In South African contexts, where vessels must adhere to both international standards and local regulations under the South African Maritime Safety Authority (SAMSA), these cables are particularly relevant. They are used in safety circuits on passenger ships and commercial vessels, where mechanical risks are low but fire hazards are ever-present.
Applications in Maritime Environments:
These cables shine in shipboard applications where reliability is non-negotiable. In engine control rooms, they link sensors monitoring temperature, pressure, and vibrations to PLCs (Programmable Logic Controllers). During a fire, mica insulation keeps circuits alive, allowing automated shutdowns or sprinkler activations.
On offshore platforms off South Africa's coast, like those in the Agulhas Current, they withstand salt spray and hydrocarbons. Their halogen-free nature aligns with environmental regulations, reducing pollution risks.
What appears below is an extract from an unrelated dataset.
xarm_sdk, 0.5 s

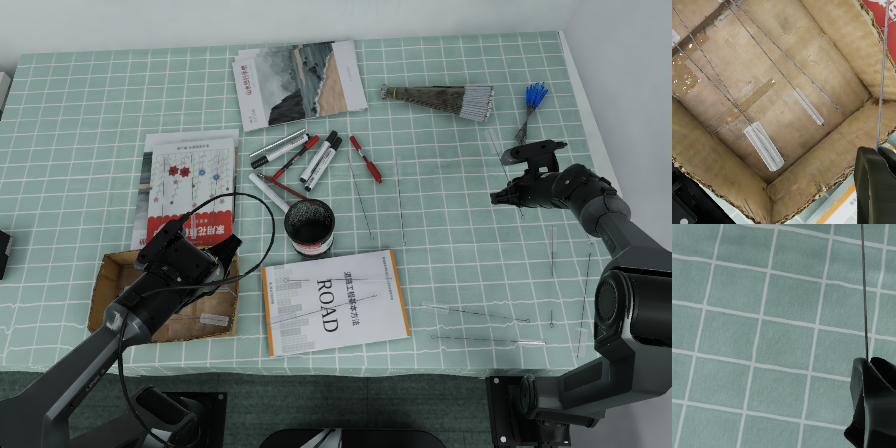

In passenger ferries operating between Cape Town and Robben Island, low smoke properties protect tourists and crew. Globally, post-incidents like the 2012 Costa Concordia disaster highlight the need for such tech—where cable failures contributed to navigation losses.
Advancements in materials science are pushing boundaries. Future iterations may incorporate nanomaterials for lighter weights or smart sensors for predictive maintenance, integrating with IoT for real-time health monitoring.
Conclusion:
So, why are fire-resistant instrumentation cables crucial for maritime safety? They represent the pinnacle of engineering resilience, ensuring that when flames rage, critical systems endure. From the mica tape's unyielding barrier to the LSOH sheath's life-saving low emissions, every element is meticulously designed. In South Africa, where the ocean economy contributes billions to GDP, adopting these cables isn't just prudent—it's essential for protecting lives, assets, and the environment.
As ships evolve towards autonomy and electrification, these cables will remain foundational. By understanding their intricacies, we appreciate the silent guardians that keep our maritime world afloat.